– Non, monsieur, dit Joyeuse en lui tendant la main, c'est un reproche que vous faites, et vous avez raison.


Le sang monta au visage du duc François.


– Et à qui ce reproche? dit-il.


– Mais, à moi, probablement, monseigneur.


– Pourquoi Saint-Aignan vous ferait-il un reproche, monsieur de Joyeuse, à vous qu'il ne connaît pas?


– Parce que j'ai pu croire un instant que M. de Saint-Aignan aimait assez peu Votre Altesse pour lui donner le conseil de prendre Anvers.


– Mais enfin, s'écria le prince, il faut que ma position se dessine dans le pays.

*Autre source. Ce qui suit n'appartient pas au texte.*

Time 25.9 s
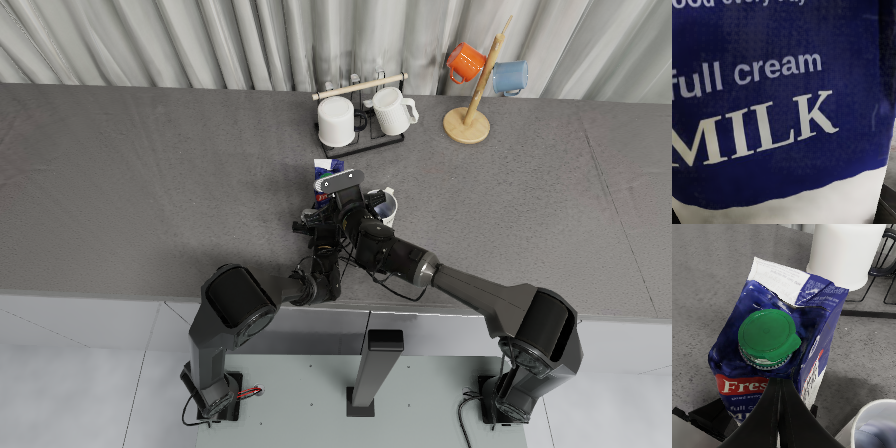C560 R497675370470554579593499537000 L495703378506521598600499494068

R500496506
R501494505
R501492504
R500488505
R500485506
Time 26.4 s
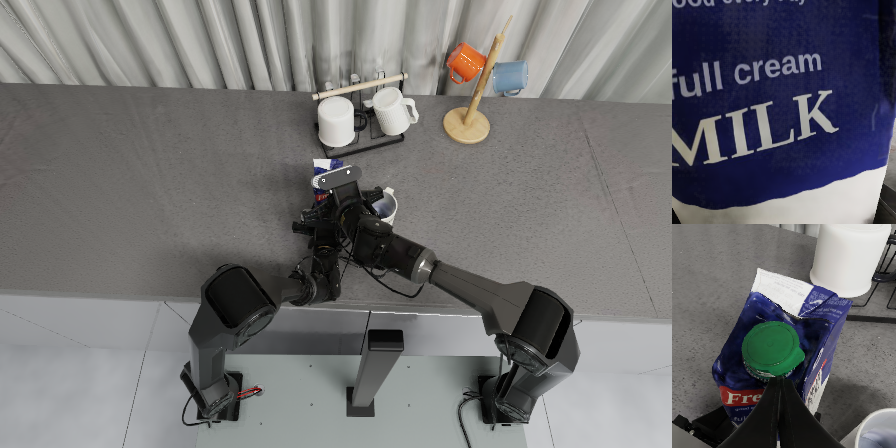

Je suis duc de Brabant et comte de Flandre de nom. Il faut que je le sois aussi de fait. Ce Taciturne, qui se cache je ne sais où, m'a parlé d'une royauté. Où est-elle, cette royauté? dans Anvers. Où est-il, lui! dans Anvers aussi, probablement. Eh bien! il faut prendre Anvers, et, Anvers pris, nous saurons à quoi nous en tenir.


– Eh! monseigneur, vous le savez déjà, sur mon âme, ou vous seriez en vérité moins bon politique qu'on ne le dit. Qui vous a donné le conseil de prendre Anvers? M. le prince d'Orange, qui a disparu au moment de se mettre en campagne; M. le prince d'Orange, qui, tout en faisant Votre Altesse duc de Brabant, s'est réservé la lieutenance générale du duché; le prince d'Orange, qui a intérêt à ruiner les Espagnols par vous et vous par les Espagnols; M. le prince d'Orange, qui vous remplacera, qui vous succédera, s'il ne vous remplace et ne vous succède déjà; le prince d'Orange… Eh! monseigneur, jusqu'à présent en suivant les conseils du prince d'Orange, vous n'avez fait qu'indisposer les Flamands. Vienne un revers, et tous ceux qui n'osent vous regarder en face courront après vous comme ces chiens timides qui ne courent qu'après les fuyards.